Thanks for the reply. My example was obviously not a good one, but the premise remains that a field with more matching terms will rank more highly (which generally makes complete sense). It may not be universal across languages, or even across use cases, but in my use case the position of the term in the string carries importance. So the first token is more important than the last one.

How would I implement this in the sample you provided? The callback for the boostDocument property takes a docId and a term, but is there a way to know the index of the term, and how many terms there are? (e.g. (docId, term, termIndex, termCount))

In my example, "foo" is only more important because it's the first term, not because it's specifically "foo". What I want to do is boost the first few terms in the search string. E.g.

first^3 second^2 third fourth

lucaong commented 1 month ago

I had originally misunderstood your question, so I edited my answer a bit.

Boosting the first terms is not trivial, but feasible with something like this:

// Assuming you use the default tokenizer
const tokenize = MiniSearch.getDefault('tokenize')

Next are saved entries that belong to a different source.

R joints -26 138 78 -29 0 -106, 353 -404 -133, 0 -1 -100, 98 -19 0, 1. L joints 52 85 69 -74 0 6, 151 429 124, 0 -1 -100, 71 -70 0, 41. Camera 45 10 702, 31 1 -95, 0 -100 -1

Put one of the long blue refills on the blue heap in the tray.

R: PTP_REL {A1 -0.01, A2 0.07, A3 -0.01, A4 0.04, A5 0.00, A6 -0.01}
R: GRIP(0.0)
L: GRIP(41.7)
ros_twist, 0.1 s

// Function to search applying a boost to the first query terms
const searchWithBoost = (query, boostFactors = [], searchOptions = {}) => {
  const queryTerms = tokenize(query)

  const boosts = queryTerms.reduce((boosts, term, i) => {
    boosts[term] = boostFactors[i] || 1
    return boosts
  }, {})

  const searchOptionsWithBoost = {
    ...searchOptions,
    boostDocument: (docId, term) => boosts[term] || 1
  }

  return miniSearch.search(query, searchOptionsWithBoost)
}

// Usage, boosting the first term by a factor of 3 and the second by a factor of 2:
searchWithBoost('foo bar baz bazooka', [3, 2])

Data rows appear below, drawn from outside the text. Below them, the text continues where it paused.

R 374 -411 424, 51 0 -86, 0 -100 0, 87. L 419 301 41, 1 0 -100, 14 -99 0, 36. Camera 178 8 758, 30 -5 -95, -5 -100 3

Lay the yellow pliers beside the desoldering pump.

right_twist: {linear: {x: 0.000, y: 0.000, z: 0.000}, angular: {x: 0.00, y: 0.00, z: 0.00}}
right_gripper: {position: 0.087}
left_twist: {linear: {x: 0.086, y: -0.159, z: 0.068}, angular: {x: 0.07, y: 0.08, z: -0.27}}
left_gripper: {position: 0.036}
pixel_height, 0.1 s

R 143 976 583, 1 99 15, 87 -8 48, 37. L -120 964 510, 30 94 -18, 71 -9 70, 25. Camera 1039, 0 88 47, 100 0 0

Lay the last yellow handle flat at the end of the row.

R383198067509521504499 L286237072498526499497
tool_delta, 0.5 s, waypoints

Admittedly this is not so simple, I will think about ways to improve this use case.

jasonpolites commented 1 month ago

Actually this is quite simple, and much better than what I have now as I am using some ugly regex to tokenize the search query, and this is a much more elegant approach.

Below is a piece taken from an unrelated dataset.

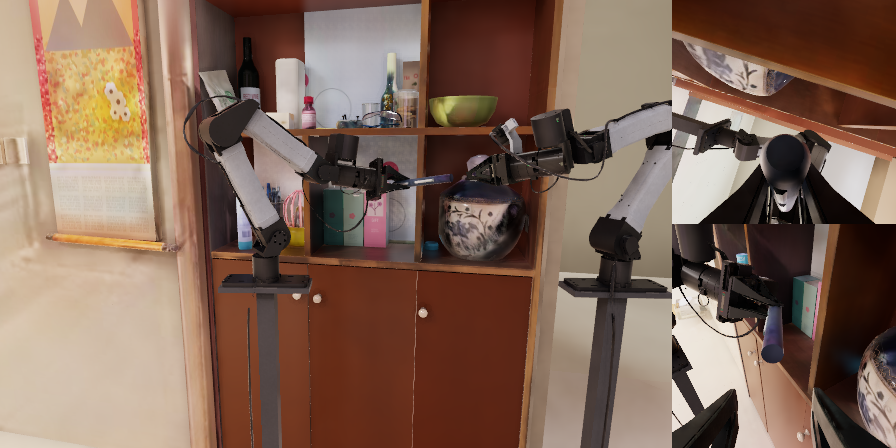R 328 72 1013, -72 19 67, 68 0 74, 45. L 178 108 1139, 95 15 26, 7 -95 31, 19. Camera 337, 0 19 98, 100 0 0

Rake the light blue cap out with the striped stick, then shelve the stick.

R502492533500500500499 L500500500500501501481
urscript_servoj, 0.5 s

I am not sure how common "term boosting" is as a requirement, and while a foo^2 style syntax is arguably the simplest (for users of your library), I think just adding a "Term Boosting" section to your docs with some sample code like this would be a quick fix for anyone else looking to do term boosting, ahead of a more "native" implementation.

I will try this out tonight. Thanks!

jasonpolites commented 1 month ago

OK.. I had to revise your example a bit, but got it working and it seems to do what I need.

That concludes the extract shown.